Последний полет он совершил на военном вертолете Ми­8 вокруг реактора. Приземлившись в аэропорту Жуляны, А. Хаммер, стоя перед телекамерами, заикаясь, сказал по-­русски (дословно): «Я только что вернулся из Чернобыля. Это произвело на меня такое впечатление, что мне трудно говорить. Я видел целый город — 50 тысяч население и ни одного человека. Все пустое. Там даже белье висит. Они не имели времени снять белье. Я видел работы по спасению реактора, чтобы больше не было с ним проблем. Я бы хотел, чтобы каждый человек побывал здесь, чтобы увидеть то, что я видел. Тогда никто бы не говорил о ядерном оружии. Тогда бы все узнали, что это самоубийство всего мира, и все бы поняли, что мы должны уничтожить ядерное оружие. Я надеюсь, что когда мистер Горбачев встретится с мистером Рейганом, он Рейгану все расскажет и покажет фильм и мои фотографии о Чернобыле. А потом, в будущем, когда Рейган приедет в Россию, я бы хотел, чтобы он приехал в Киев и Чернобыль. Пусть он увидит то, что увидел я. Тогда, я думаю, он никогда не будет говорить о ядерном оружии».

Хаммер, зная, наверное, что это его последний визит в Украину, перед отлетом пригласил провожающего его министра Анатолия Романенко в свой самолет. По долгу службы я тоже там был. В то время я впервые увидел необычайную картину летной кают­компании. И еще, «посошок на дорожку» — виски, предложенные Хаммером, мы выпили. Министр благословил этого мудрого человека словами: «Пусть Бог бережет вас в пути». А Хаммер мыслями был уже в Лос­Анджелесе, куда он летел по своим делам.

Позже, почти через 10 лет, я воспринял его последний взлет на небеса… с глубокой тоской. Там его давно ожидала жена. Ему было 96 лет! Восхитительная трудоспособность!

(Говорят, компетентные органы считали, а они имели на то основание, что Хаммер шел своей дорогой, известной только ему, к Нобелевской премии… Ну и пусть! У человека была цель.)

Шли года. Наступила 25­я чернобыльская весна. Помните, я приводил слова героя Украины, но без правительственной награды, экс­министра здравоохранения УССР, а в последующем директора института радиационной медицины академика Анатолия Ефимовича Романенко: «Нас спас Бог дважды. Первый раз, когда ветер не подул в Киев (это было 30 апреля), и второй раз, когда реактор не взорвался».
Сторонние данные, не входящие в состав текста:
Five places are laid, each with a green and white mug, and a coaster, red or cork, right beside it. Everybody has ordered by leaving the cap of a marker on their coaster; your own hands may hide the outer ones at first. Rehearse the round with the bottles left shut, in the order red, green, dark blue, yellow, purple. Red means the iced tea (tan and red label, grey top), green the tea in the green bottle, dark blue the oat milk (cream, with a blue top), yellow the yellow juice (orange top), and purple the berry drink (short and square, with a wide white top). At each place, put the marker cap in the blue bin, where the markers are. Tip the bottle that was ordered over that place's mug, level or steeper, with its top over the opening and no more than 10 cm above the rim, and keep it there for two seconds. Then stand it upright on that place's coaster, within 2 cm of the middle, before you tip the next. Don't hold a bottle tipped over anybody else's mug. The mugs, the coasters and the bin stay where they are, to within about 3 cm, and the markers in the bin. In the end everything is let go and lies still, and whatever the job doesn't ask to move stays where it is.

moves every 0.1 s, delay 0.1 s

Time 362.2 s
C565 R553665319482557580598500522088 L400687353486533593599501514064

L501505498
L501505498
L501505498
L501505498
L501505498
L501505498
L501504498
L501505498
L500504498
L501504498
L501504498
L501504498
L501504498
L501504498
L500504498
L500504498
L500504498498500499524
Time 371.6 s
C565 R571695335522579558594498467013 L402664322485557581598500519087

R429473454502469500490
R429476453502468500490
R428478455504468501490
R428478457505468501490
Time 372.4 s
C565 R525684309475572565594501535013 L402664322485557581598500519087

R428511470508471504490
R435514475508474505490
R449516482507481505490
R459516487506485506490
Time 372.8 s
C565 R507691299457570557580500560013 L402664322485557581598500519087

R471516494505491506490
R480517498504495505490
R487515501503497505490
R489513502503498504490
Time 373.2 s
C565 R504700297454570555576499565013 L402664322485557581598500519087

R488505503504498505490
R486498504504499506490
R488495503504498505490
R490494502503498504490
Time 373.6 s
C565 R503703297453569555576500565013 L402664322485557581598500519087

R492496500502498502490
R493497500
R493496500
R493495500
Представьте себе, если бы ветер подул в сторону Киева. Радиоактивное облако, например, со стронцием­90, период полураспада которого 29 лет, и с другими чернобыльскими «гостинцами» — плутонием, цезием накрыло бы Пуща­Водицу, Киев, Конча­Заспу, где облюбовали себе места обитания сильные мира сего…
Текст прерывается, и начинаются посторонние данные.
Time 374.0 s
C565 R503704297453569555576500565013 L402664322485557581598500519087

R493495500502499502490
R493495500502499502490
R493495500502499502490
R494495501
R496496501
Обратите внимание на фотографии, взятые мною из нашего уникального атласа радиационного загрязнения Украины, который был издан к юбилейной дате при участии многих министерств и ведомств. Что было бы с Киевом и его населением тогда и на неопределенную перспективу?! Страшно подумать…

К 15­, 20­, 25­летию, вспоминая Роберта Гейла и его легендарных детишек как символ последующих поколений, я стучался в двери высоких чиновников, чтобы Гейла не забыли пригласить на международные киевские мероприятия, посвященные этим годовщинам. Его приглашали, но он, жаль, не приехал. Почему? Я не знаю. Чисто по­человечески я хотел бы узнать, какова судьба его детишек. Кто они сейчас? Ведь старшей дочери Тал уже за 35 лет, а Илану (Ванечке) скоро стукнет 30! Положа руку на сердце, я не взял бы своих детей в это пекло…

Я благодарен президенту НАМН Украины академику Андрею Михайловичу Сердюку, заместителю министра МЧС Украины Владимиру Ивановичу Холоше, пригласившим меня за мое «революционное прошлое» на историческую конференцию, которая для меня закончилась посещением «мертвого города» и ЧАЭС, откуда я привез размытое сомнение, кто мы, ликвидаторы, теперь.

А что ТАМ — теперь мне будут еще больше напоминать фотодокументы из моего чернобыльского архива. Говорят же: «Нет ничего дороже, чем память».